Be sure to get a 34nm (nanometre) model, not last year's 50nm types which - while good - are not as fast (although, until end-of-life discounted, they may actually cost more). It's well worth nailing down the Intel part number of the specific drive you plan to order - in this case it's SSDSA2MH080G2R5 - and checking it on Intel's own Web site to make sure you are getting exactly what you want. There's no need to worry about the SATA-300 label, although that's really just pure marketing (technically there is no such thing). All you need to remember is that SATA drives from reputable manufacturers are backward compatible, so if you already have any kind of SATA disks, the X25-M will work with the same controller and cables.

One of the first things I did was to download Intel's latest firmware update and the Intel SSD Toolbox - a link to which is helpfully provided in the accompanying installation booklet. The firmware comes in the shape of an ISO image, ready to burn to CD-R with whatever software you have (Windows 7 has this built in). You then reboot, having arranged to boot from the CD, which runs the firmware update under DOS. That done, you can restart the system and try out the Intel SSD Toolbox, which lets you print out a mass of detailed information about the drive - far more than you want to know, unless you need to fix a fault - run quick or in-depth tests, do a SMART health check, or schedule the Intel SSD Optimizer software to run (once a week is recommended). The Optimizer is necessary to keep getting the best out of your SSD, as it rearranges the disk space to compensate for any blocks that become unusable through repeated writing. You can think of it as the equivalent of defragmentation, which should never be done on an SSD.

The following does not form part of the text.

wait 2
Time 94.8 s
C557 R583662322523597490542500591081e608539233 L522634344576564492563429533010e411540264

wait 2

When I first received my PC last year, it performed atrociously - which disappointed me, as I had specified a fast machine with an Intel Core i7 and 6GB of fast RAM. However, it often paused or even hung, and occasionally crashed - not at all what I had hoped for. It turned out this was due to a combination of two serious problems: Windows Vista and the OCZ Solid SSD I was using as partition C:. Vista is notorious for poor user responsiveness, and doesn't handle SSDs all that well either; while the OCZ Solid was a "budget" SSD whose controller got a name for "stuttering" especially when writing to disk. When I upgraded to Windows 7 even the OCZ Solid started to work better, but my Windows Performance Index remained at 5.9 - that being the rating the OCZ Solid got. After fitting the Intel X25-M I ran the Windows Performance Index again and this time the SSD rating was a more satisfactory 7.4.

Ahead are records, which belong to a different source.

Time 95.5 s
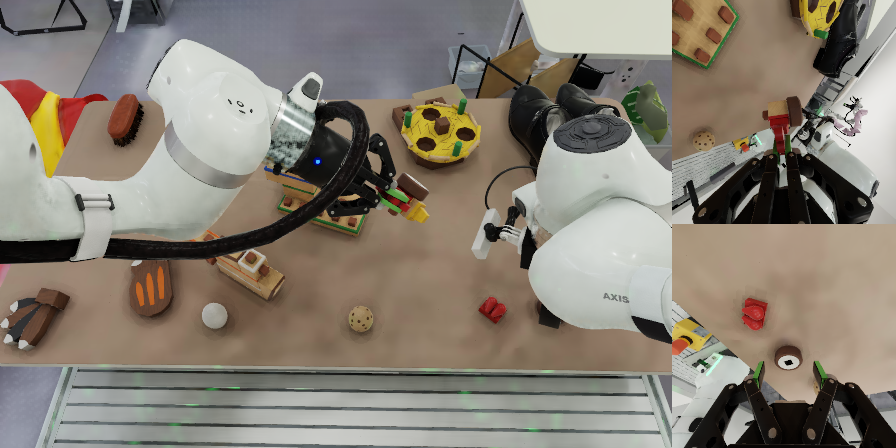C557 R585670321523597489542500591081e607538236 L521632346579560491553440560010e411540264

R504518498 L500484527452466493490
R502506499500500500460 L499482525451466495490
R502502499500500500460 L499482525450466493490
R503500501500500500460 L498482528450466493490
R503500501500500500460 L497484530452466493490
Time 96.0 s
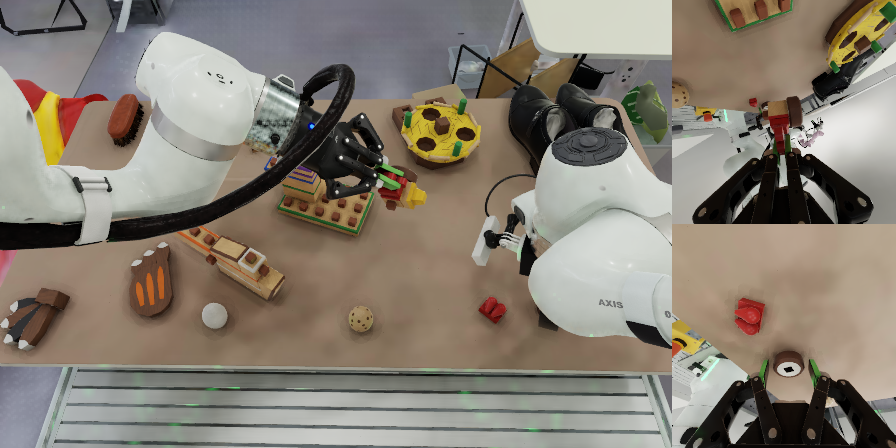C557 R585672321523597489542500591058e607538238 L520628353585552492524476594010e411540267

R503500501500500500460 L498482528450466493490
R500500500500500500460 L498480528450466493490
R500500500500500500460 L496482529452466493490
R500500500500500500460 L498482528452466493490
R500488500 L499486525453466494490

Probably the main differences you will notice, if you replace a conventional HDD with the X25-M as system disk, will be faster booting and shutdown, and faster process activation. Applications that used to take a while to get out of bed and get dressed seem to leap onto the screen - which gives you a nice feel of responsiveness. The key is that the SSD doesn't have any mechanical latency - no rotational delay, no heads to move in and out - so all operations take more or less the same time. That's why there is no point running a defragmenter - indeed, that's a bad idea as it can worsen performance.

You can't really justify the cost of an SSD like the X25-M on the grounds of the performance improvement you get, unless the disk is doing a great deal of read-intensive work. On a personal desktop PC, it's just a really "nice to have" cherry on the top, that makes your machine that much more responsive. On a laptop, of course, there is the consideration that if you carry it around and happen to drop it, your data is safe - unlike a conventional HDD which might be damaged by mechanical impact. And the lower power consumption is useful, too.